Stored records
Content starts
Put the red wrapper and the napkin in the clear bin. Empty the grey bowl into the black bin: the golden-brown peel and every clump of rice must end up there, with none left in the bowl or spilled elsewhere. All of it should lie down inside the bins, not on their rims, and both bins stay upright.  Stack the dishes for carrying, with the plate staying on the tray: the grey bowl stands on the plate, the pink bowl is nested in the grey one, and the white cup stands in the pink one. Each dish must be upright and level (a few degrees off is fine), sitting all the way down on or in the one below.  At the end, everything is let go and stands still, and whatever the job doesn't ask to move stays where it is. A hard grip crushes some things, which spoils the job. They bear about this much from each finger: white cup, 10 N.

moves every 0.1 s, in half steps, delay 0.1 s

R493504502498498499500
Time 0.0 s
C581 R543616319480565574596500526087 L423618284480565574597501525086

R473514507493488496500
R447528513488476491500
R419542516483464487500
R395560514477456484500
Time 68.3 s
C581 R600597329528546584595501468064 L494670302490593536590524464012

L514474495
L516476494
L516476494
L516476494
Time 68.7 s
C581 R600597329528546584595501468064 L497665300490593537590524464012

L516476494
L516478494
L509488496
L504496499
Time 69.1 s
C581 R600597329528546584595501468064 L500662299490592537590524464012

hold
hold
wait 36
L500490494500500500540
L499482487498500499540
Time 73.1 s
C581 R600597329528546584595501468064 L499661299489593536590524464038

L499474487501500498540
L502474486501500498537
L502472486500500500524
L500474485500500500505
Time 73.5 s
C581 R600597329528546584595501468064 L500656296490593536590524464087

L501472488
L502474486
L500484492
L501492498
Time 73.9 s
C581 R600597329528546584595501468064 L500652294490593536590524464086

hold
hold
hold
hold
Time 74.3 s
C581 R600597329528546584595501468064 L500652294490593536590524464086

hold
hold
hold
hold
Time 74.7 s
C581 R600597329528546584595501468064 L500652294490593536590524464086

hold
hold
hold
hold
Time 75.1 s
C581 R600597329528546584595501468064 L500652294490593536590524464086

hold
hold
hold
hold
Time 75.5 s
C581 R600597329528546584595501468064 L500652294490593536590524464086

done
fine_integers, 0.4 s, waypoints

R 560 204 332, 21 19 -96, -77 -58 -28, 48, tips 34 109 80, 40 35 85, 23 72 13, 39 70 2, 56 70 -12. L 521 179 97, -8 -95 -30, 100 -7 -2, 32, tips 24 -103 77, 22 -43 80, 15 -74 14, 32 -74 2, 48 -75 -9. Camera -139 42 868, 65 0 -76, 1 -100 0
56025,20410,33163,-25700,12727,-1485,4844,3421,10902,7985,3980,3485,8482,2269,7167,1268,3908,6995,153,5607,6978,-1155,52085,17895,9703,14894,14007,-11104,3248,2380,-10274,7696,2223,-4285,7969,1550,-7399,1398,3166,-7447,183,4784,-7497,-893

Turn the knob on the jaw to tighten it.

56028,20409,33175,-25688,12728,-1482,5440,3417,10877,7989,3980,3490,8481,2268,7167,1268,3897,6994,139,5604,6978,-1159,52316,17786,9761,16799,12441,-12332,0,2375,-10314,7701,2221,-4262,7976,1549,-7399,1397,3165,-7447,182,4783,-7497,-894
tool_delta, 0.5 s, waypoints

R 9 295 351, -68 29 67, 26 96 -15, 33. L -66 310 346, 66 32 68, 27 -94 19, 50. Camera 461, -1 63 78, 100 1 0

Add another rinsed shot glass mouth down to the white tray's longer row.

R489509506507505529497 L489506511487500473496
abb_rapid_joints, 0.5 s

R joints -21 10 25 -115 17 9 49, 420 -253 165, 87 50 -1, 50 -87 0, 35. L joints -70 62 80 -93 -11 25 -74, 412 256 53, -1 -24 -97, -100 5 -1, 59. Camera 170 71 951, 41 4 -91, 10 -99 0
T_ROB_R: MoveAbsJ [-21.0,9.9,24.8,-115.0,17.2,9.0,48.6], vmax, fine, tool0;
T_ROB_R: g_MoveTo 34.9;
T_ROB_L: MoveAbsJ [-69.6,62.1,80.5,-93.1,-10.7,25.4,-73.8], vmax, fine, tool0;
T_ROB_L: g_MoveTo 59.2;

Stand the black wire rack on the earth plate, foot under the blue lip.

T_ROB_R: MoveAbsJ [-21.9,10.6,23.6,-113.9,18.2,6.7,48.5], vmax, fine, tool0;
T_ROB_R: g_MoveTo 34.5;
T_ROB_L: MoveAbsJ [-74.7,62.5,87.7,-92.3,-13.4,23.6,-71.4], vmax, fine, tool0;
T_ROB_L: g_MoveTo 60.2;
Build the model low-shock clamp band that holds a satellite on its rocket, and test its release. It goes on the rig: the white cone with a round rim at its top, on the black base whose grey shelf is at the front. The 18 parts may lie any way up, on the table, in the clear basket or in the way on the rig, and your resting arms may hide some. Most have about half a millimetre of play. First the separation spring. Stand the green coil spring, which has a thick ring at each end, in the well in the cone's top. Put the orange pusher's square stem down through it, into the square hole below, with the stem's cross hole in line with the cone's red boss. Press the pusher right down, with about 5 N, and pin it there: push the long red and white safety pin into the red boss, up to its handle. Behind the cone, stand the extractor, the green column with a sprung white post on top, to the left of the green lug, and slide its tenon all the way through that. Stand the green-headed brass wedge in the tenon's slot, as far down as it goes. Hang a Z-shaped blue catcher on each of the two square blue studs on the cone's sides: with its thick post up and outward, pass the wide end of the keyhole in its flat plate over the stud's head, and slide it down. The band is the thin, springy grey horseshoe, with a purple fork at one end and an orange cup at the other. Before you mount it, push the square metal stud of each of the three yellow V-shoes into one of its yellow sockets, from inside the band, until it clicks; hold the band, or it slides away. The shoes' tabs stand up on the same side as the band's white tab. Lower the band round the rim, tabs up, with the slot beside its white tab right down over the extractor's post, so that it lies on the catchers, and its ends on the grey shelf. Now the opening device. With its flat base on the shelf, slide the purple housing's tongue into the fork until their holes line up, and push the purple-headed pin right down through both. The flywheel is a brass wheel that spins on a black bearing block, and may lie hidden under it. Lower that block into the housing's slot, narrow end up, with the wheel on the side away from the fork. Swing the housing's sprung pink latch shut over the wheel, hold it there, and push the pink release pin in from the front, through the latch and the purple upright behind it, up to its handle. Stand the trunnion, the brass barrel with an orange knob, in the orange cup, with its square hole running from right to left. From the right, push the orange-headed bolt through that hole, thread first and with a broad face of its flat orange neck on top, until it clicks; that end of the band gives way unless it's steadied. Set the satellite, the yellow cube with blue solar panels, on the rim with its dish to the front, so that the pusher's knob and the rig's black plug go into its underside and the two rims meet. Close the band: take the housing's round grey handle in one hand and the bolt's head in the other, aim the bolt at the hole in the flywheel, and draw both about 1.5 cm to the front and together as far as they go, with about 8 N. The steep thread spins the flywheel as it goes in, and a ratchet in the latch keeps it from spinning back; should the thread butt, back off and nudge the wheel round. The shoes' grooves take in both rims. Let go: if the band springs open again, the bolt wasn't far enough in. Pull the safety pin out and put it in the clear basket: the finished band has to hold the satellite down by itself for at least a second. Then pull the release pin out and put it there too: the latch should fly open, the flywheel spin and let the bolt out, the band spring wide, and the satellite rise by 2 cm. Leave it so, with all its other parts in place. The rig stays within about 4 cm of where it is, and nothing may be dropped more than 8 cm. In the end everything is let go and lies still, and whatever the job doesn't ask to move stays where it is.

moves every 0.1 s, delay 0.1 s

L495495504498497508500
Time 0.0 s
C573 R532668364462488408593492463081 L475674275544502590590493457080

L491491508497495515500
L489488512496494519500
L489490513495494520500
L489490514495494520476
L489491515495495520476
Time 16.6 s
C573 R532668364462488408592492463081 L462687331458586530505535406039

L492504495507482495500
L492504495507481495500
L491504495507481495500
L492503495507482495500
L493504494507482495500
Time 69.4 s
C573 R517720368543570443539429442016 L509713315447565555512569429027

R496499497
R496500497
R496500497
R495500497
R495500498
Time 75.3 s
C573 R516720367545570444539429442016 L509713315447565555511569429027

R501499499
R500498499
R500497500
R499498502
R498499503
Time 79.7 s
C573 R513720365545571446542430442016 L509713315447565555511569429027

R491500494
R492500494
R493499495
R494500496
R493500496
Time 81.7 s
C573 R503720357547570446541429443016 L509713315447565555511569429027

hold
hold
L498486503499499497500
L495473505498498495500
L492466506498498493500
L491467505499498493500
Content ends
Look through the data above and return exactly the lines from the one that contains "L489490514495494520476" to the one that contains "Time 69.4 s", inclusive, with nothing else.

L489490514495494520476
L489491515495495520476
Time 16.6 s
C573 R532668364462488408592492463081 L462687331458586530505535406039

L492504495507482495500
L492504495507481495500
L491504495507481495500
L492503495507482495500
L493504494507482495500
Time 69.4 s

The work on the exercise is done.